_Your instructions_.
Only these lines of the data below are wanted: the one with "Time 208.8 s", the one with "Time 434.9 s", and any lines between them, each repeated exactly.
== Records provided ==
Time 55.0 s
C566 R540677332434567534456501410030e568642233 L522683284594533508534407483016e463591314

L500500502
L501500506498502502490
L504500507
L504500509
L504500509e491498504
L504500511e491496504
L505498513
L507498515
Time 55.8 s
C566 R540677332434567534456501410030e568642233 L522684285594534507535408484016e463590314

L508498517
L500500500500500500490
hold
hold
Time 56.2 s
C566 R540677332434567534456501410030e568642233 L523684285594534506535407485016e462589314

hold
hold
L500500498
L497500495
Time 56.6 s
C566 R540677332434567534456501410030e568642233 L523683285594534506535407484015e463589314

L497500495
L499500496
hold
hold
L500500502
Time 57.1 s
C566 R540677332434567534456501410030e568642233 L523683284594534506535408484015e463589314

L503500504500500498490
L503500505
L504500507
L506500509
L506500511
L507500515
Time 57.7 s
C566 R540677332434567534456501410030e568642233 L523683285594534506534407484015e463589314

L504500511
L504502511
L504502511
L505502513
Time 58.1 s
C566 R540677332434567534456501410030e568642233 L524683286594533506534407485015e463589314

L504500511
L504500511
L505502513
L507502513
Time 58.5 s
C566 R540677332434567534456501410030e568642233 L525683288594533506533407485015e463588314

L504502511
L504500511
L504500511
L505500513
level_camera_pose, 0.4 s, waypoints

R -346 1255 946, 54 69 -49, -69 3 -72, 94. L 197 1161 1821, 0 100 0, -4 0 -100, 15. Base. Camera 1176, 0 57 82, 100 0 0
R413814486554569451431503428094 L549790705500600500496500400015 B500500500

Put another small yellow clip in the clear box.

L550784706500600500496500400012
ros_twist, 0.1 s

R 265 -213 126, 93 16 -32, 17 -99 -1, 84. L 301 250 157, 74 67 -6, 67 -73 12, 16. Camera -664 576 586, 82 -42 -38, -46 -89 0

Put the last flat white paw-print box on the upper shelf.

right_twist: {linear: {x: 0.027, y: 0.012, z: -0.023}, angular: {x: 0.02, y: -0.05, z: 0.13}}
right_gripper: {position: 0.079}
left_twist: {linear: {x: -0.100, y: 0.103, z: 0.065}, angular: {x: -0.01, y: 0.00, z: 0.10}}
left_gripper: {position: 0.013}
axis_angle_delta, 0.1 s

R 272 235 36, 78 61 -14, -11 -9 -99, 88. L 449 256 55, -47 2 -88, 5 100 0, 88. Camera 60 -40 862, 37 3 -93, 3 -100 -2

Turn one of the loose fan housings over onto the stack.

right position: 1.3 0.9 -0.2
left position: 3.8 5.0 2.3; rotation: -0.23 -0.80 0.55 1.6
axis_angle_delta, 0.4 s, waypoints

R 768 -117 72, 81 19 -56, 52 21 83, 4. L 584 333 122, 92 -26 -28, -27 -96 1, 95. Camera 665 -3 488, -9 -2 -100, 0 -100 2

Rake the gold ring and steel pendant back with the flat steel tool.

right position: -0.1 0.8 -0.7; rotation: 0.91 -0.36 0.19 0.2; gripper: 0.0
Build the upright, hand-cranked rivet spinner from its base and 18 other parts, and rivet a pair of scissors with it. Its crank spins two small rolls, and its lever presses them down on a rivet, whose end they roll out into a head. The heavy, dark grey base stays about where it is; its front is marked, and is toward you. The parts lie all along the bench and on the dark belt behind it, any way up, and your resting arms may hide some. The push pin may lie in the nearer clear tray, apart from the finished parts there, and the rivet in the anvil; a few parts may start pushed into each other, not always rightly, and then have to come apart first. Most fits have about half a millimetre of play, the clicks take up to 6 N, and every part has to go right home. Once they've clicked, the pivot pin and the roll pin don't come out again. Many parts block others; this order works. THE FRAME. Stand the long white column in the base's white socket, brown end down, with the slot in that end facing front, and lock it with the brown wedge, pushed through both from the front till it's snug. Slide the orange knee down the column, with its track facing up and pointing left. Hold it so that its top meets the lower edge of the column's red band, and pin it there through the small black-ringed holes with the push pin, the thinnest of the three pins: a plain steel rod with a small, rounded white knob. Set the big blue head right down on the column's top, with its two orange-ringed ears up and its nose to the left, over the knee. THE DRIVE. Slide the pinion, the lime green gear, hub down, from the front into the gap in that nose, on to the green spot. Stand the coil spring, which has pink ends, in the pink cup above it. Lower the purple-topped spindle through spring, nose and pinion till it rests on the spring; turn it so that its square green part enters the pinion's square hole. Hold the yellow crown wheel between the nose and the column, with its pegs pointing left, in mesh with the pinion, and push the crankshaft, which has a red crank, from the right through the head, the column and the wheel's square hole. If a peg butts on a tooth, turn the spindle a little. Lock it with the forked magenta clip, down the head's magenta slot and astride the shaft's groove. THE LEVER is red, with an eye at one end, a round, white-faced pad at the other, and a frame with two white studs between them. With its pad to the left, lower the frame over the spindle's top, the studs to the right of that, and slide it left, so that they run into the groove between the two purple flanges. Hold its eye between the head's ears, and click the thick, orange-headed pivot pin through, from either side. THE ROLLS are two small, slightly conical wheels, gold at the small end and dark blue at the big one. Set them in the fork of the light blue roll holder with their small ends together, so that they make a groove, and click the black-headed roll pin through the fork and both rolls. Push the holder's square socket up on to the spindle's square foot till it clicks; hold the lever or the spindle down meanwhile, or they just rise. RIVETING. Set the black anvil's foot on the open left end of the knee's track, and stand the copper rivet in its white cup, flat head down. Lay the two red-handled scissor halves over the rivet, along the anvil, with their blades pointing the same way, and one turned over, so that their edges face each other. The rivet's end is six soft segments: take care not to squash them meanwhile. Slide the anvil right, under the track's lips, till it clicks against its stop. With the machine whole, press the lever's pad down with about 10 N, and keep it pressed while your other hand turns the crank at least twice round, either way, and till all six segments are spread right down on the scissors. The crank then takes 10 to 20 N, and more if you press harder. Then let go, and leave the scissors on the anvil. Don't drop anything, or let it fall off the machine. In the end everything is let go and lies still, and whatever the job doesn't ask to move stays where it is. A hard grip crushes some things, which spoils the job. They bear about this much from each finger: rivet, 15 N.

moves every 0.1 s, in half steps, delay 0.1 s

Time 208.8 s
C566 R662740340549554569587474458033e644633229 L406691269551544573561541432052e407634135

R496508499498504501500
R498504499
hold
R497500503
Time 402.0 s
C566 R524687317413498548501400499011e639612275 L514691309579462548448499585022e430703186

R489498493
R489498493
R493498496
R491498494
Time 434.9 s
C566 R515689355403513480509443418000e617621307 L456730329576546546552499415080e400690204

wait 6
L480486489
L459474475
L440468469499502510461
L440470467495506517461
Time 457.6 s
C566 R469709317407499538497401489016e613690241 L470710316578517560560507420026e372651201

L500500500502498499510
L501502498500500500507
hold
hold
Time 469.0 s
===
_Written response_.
Time 208.8 s
C566 R662740340549554569587474458033e644633229 L406691269551544573561541432052e407634135

R496508499498504501500
R498504499
hold
R497500503
Time 402.0 s
C566 R524687317413498548501400499011e639612275 L514691309579462548448499585022e430703186

R489498493
R489498493
R493498496
R491498494
Time 434.9 s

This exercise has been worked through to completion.